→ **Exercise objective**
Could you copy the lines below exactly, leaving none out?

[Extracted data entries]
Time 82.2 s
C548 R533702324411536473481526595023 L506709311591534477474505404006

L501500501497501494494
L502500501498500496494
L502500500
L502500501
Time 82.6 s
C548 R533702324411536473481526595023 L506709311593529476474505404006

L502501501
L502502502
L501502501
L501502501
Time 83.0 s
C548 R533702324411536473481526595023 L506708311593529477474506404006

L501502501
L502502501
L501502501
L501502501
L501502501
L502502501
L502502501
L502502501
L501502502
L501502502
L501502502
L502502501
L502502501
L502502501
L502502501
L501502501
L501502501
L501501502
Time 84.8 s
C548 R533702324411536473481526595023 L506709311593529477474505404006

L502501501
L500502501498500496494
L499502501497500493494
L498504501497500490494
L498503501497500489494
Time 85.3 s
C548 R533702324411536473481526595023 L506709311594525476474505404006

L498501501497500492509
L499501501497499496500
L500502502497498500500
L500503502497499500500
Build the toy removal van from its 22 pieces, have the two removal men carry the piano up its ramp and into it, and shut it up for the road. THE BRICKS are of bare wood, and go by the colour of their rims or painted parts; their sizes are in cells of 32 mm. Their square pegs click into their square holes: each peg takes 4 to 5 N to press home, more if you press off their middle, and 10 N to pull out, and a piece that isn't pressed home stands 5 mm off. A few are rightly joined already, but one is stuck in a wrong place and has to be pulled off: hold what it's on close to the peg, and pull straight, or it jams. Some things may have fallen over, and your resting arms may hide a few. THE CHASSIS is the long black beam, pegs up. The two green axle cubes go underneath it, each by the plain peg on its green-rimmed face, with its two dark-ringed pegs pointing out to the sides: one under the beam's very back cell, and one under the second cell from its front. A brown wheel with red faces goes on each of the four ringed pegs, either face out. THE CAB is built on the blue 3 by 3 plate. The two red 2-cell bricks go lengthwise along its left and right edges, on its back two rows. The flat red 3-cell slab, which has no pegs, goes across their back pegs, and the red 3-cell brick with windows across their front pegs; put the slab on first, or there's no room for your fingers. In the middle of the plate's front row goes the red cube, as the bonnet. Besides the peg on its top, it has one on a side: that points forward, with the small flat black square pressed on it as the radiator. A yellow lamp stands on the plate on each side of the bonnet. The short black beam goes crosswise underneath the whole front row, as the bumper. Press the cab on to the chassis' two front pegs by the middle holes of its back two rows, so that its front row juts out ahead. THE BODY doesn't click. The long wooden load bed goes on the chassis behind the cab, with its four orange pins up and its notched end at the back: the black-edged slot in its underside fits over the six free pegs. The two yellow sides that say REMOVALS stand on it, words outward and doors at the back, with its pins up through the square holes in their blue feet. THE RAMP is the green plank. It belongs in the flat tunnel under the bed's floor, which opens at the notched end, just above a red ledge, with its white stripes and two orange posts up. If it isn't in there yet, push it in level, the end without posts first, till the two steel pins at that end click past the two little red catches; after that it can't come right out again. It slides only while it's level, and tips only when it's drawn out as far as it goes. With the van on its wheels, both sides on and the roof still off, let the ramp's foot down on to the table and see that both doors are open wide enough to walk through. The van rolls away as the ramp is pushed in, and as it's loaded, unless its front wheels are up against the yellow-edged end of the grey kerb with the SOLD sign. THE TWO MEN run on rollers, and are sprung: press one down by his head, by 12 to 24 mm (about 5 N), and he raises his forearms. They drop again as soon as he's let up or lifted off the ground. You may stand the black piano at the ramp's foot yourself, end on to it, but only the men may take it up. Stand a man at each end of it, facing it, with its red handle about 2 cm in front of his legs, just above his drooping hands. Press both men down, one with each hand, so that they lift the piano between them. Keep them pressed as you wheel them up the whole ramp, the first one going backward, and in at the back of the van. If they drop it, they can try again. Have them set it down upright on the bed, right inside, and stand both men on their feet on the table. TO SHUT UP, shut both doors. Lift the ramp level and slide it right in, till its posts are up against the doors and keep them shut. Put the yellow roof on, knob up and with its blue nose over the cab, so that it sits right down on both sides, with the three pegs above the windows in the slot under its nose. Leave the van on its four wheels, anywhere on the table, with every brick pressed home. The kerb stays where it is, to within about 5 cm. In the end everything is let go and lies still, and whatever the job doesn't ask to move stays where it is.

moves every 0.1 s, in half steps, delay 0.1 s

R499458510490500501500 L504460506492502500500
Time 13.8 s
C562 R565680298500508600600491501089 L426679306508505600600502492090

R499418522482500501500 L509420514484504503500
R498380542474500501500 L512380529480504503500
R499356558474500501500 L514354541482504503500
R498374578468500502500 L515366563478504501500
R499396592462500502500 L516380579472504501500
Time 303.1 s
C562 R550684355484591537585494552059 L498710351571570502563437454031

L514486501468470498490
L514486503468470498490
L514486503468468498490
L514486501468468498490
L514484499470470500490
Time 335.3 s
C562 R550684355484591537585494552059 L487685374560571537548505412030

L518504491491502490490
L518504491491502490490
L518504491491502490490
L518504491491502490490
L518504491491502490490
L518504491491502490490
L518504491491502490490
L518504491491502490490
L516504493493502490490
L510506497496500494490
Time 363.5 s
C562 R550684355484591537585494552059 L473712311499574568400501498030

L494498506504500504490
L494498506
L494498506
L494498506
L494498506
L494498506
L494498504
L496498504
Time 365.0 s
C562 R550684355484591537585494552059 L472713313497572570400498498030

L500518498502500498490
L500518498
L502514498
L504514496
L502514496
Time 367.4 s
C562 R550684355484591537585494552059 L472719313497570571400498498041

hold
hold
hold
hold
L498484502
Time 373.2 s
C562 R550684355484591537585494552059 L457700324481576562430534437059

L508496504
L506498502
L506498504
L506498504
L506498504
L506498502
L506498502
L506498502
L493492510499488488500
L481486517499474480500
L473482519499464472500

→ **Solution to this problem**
Time 82.2 s
C548 R533702324411536473481526595023 L506709311591534477474505404006

L501500501497501494494
L502500501498500496494
L502500500
L502500501
Time 82.6 s
C548 R533702324411536473481526595023 L506709311593529476474505404006

L502501501
L502502502
L501502501
L501502501
Time 83.0 s
C548 R533702324411536473481526595023 L506708311593529477474506404006

L501502501
L502502501
L501502501
L501502501
L501502501
L502502501
L502502501
L502502501
L501502502
L501502502
L501502502
L502502501
L502502501
L502502501
L502502501
L501502501
L501502501
L501501502
Time 84.8 s
C548 R533702324411536473481526595023 L506709311593529477474505404006

L502501501
L500502501498500496494
L499502501497500493494
L498504501497500490494
L498503501497500489494
Time 85.3 s
C548 R533702324411536473481526595023 L506709311594525476474505404006

L498501501497500492509
L499501501497499496500
L500502502497498500500
L500503502497499500500
Build the toy removal van from its 22 pieces, have the two removal men carry the piano up its ramp and into it, and shut it up for the road. THE BRICKS are of bare wood, and go by the colour of their rims or painted parts; their sizes are in cells of 32 mm. Their square pegs click into their square holes: each peg takes 4 to 5 N to press home, more if you press off their middle, and 10 N to pull out, and a piece that isn't pressed home stands 5 mm off. A few are rightly joined already, but one is stuck in a wrong place and has to be pulled off: hold what it's on close to the peg, and pull straight, or it jams. Some things may have fallen over, and your resting arms may hide a few. THE CHASSIS is the long black beam, pegs up. The two green axle cubes go underneath it, each by the plain peg on its green-rimmed face, with its two dark-ringed pegs pointing out to the sides: one under the beam's very back cell, and one under the second cell from its front. A brown wheel with red faces goes on each of the four ringed pegs, either face out. THE CAB is built on the blue 3 by 3 plate. The two red 2-cell bricks go lengthwise along its left and right edges, on its back two rows. The flat red 3-cell slab, which has no pegs, goes across their back pegs, and the red 3-cell brick with windows across their front pegs; put the slab on first, or there's no room for your fingers. In the middle of the plate's front row goes the red cube, as the bonnet. Besides the peg on its top, it has one on a side: that points forward, with the small flat black square pressed on it as the radiator. A yellow lamp stands on the plate on each side of the bonnet. The short black beam goes crosswise underneath the whole front row, as the bumper. Press the cab on to the chassis' two front pegs by the middle holes of its back two rows, so that its front row juts out ahead. THE BODY doesn't click. The long wooden load bed goes on the chassis behind the cab, with its four orange pins up and its notched end at the back: the black-edged slot in its underside fits over the six free pegs. The two yellow sides that say REMOVALS stand on it, words outward and doors at the back, with its pins up through the square holes in their blue feet. THE RAMP is the green plank. It belongs in the flat tunnel under the bed's floor, which opens at the notched end, just above a red ledge, with its white stripes and two orange posts up. If it isn't in there yet, push it in level, the end without posts first, till the two steel pins at that end click past the two little red catches; after that it can't come right out again. It slides only while it's level, and tips only when it's drawn out as far as it goes. With the van on its wheels, both sides on and the roof still off, let the ramp's foot down on to the table and see that both doors are open wide enough to walk through. The van rolls away as the ramp is pushed in, and as it's loaded, unless its front wheels are up against the yellow-edged end of the grey kerb with the SOLD sign. THE TWO MEN run on rollers, and are sprung: press one down by his head, by 12 to 24 mm (about 5 N), and he raises his forearms. They drop again as soon as he's let up or lifted off the ground. You may stand the black piano at the ramp's foot yourself, end on to it, but only the men may take it up. Stand a man at each end of it, facing it, with its red handle about 2 cm in front of his legs, just above his drooping hands. Press both men down, one with each hand, so that they lift the piano between them. Keep them pressed as you wheel them up the whole ramp, the first one going backward, and in at the back of the van. If they drop it, they can try again. Have them set it down upright on the bed, right inside, and stand both men on their feet on the table. TO SHUT UP, shut both doors. Lift the ramp level and slide it right in, till its posts are up against the doors and keep them shut. Put the yellow roof on, knob up and with its blue nose over the cab, so that it sits right down on both sides, with the three pegs above the windows in the slot under its nose. Leave the van on its four wheels, anywhere on the table, with every brick pressed home. The kerb stays where it is, to within about 5 cm. In the end everything is let go and lies still, and whatever the job doesn't ask to move stays where it is.

moves every 0.1 s, in half steps, delay 0.1 s

R499458510490500501500 L504460506492502500500
Time 13.8 s
C562 R565680298500508600600491501089 L426679306508505600600502492090

R499418522482500501500 L509420514484504503500
R498380542474500501500 L512380529480504503500
R499356558474500501500 L514354541482504503500
R498374578468500502500 L515366563478504501500
R499396592462500502500 L516380579472504501500
Time 303.1 s
C562 R550684355484591537585494552059 L498710351571570502563437454031

L514486501468470498490
L514486503468470498490
L514486503468468498490
L514486501468468498490
L514484499470470500490
Time 335.3 s
C562 R550684355484591537585494552059 L487685374560571537548505412030

L518504491491502490490
L518504491491502490490
L518504491491502490490
L518504491491502490490
L518504491491502490490
L518504491491502490490
L518504491491502490490
L518504491491502490490
L516504493493502490490
L510506497496500494490
Time 363.5 s
C562 R550684355484591537585494552059 L473712311499574568400501498030

L494498506504500504490
L494498506
L494498506
L494498506
L494498506
L494498506
L494498504
L496498504
Time 365.0 s
C562 R550684355484591537585494552059 L472713313497572570400498498030

L500518498502500498490
L500518498
L502514498
L504514496
L502514496
Time 367.4 s
C562 R550684355484591537585494552059 L472719313497570571400498498041

hold
hold
hold
hold
L498484502
Time 373.2 s
C562 R550684355484591537585494552059 L457700324481576562430534437059

L508496504
L506498502
L506498504
L506498504
L506498504
L506498502
L506498502
L506498502
L493492510499488488500
L481486517499474480500
L473482519499464472500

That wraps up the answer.